Zerbst l „Wir sind stolz auf den Gründerpreis. Es ist eine gehörige Anerkennung für unsere bisherigen Leistungen und Ansporn für die Zukunft“, sagt Andreas Flöter. Auch sein Sohn Lukas Bergholz strahlt übers ganze Gesicht, wenn er an die Auszeichnung denkt, mit der die beiden Zerbster so gar nicht gerechnet hatten. Erst Anfang Mai gründeten sie die Gesellschaft für additive Fertigung mbh, kurz GAF.

„Wir hatten schon länger im Sinn, gemeinsam was aufzubauen und zu schaffen“, blickt Lukas Bergholz zurück. Bei ihren Gedankenspielen, in welche Richtung es gehen könnte, stießen sie auf den industriellen 3D-Druck. Intensiv beschäftigten sie sich mit dem innovativen Verfahren, bei dem Material Schicht für Schicht aufgetragen wird und so dreidimensionale Gegenstände entstehen. „Das haben wir dann als unser Thema entdeckt“, schildert der 23-Jährige, wie alles ins Rollen kam. Inzwischen wurde aus der Idee, Formteile, Gehäuse oder Maschinenelemente für den Werkzeug- und Vorrichtungsbau aus faserverstärktem Kunststoff zu produzieren, Realität.

Nicht nur Produktion, auch Beratung

In Bayern und Baden-Württemberg fanden Vater und Sohn ihre ersten Kunden. Nun wollen sie die additive Fertigung, sprich den industriellen 3D-Druck, auch in ihrer Heimat etablieren. „Wir sehen uns da, Pionierarbeit leisten“, bemerkt Lukas Bergholz. So reicht ihr Service-Angebot nicht nur von der Konstruktion bis hin zur Produktion. Es umfasst ebenfalls die Beratung, was mit dem modernen 3D-Druck alles möglich ist und welche Vorteile das Fertigungsverfahren bietet.

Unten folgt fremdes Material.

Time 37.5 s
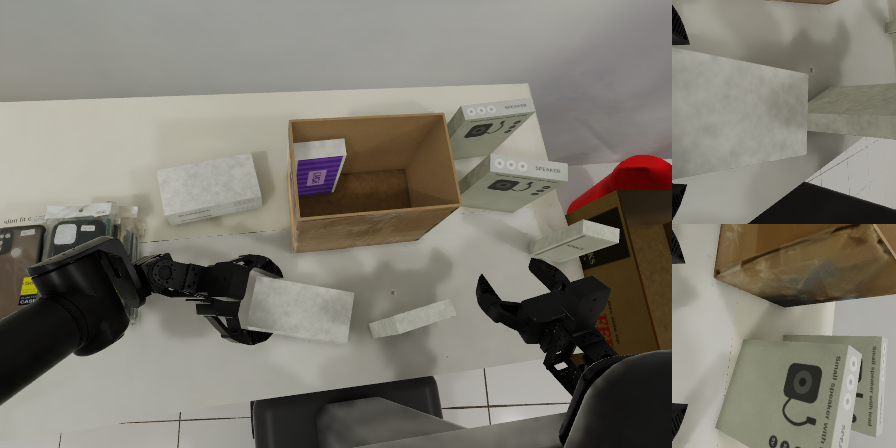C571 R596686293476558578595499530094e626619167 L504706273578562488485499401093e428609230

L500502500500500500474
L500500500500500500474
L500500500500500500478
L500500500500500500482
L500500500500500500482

„Wir sparen Material, da wir nur das verbrauchen, was tatsächlich für ein Teil benötigt wird“, erläutert Andreas Flöter. Weder Späne noch Abfall fallen an, weil nichts weggesägt oder weggefräst werden muss, wie der 51-Jährige beschreibt. Und durch die Verstärkung des Kunststoffes beispielsweise mit Glasfaser oder Carbon „erreichen wir Materialwerte, wie sie beispielsweise Aluminium besitzt. Wir erreichen die gleiche Belastbarkeit, nur dass unsere Produkte leichter sind“, führt Lukas Bergholz aus.

Herstellung ist emissionslos

Ein weiterer Unterschied zur konventionellen Fertigung spiegelt sich am Standort des jungen Unternehmens am Stadtrand von Zerbst wider. Riesige Halle suchen Kunden hier vergeblich, vielmehr erfolgt die Herstellung der gewünschten Teile „ziemlich emissionslos in Büroatmosphäre“, wie es Lukas Bergholz ausdrückt. Nur wenige Quadratmeter groß ist der Raum, in dem die Druckfarm steht, in der Einzelfertigungen und auch Kleinserien bis zu 500 Stück Gestalt annehmen.

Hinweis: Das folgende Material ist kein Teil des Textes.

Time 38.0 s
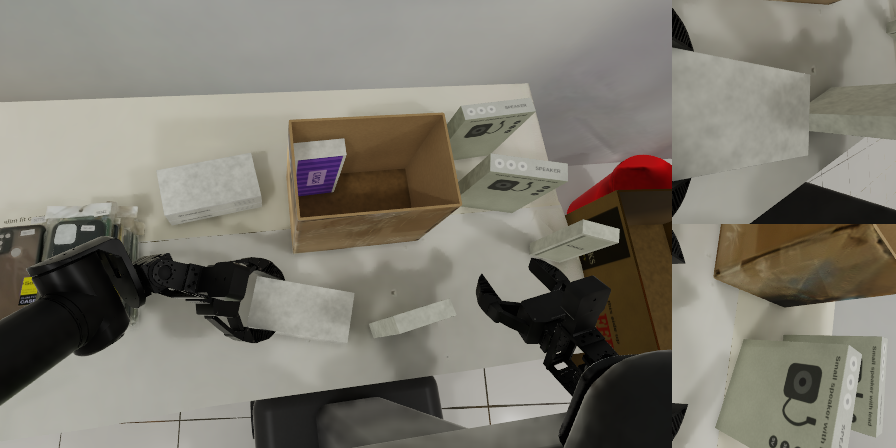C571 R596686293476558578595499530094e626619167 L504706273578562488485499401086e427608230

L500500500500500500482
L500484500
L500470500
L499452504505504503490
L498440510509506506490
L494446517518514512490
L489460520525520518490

Gleich nebenan befinden sich zwei Schreibtische und ein Schrank, auf dem zwischen Zahnrädern, Spannbacken und Robotergreifern der „Gipfelstürmer“ seinen vorläufigen Platz gefunden hat. Es ist die bronzene Auszeichnung für den Sieg beim Wettbewerb um die erfolgreichsten Existenzgründungen in Anhalt-Bitterfeld 2019. Gegen 17 Mitbewerber haben sich Vater und Sohn am Ende durchgesetzt und die unabhängige Jury überzeugt. Nun hoffen sie, dass sich ihre Firma am Markt etabliert.

Firma noch in den Kinderschuhen

Noch steckt die GAF in den Kinderschuhen. So arbeitet Andreas Flöter nach wie vor in Teilzeit in der Zerbster Maschinenfabrik. Als Leiter für interne Logistik ist der gelernte Elektriker dort tätig. Unterdessen hat Lukas Bergholz zunächst eine Ausbildung als Industriekaufmann abgeschlossen. Momentan absolviert er ein Konstrukteursstudium, um sich weitere Grundlagen für ihre neu gegründete Firma anzueignen. Eine Angestellte besitzen die Beiden bereits. Eine Industriedesignerin und Konstrukteurin verstärkt das familiäre Team bislang, das optimistisch in die Zukunft blickt.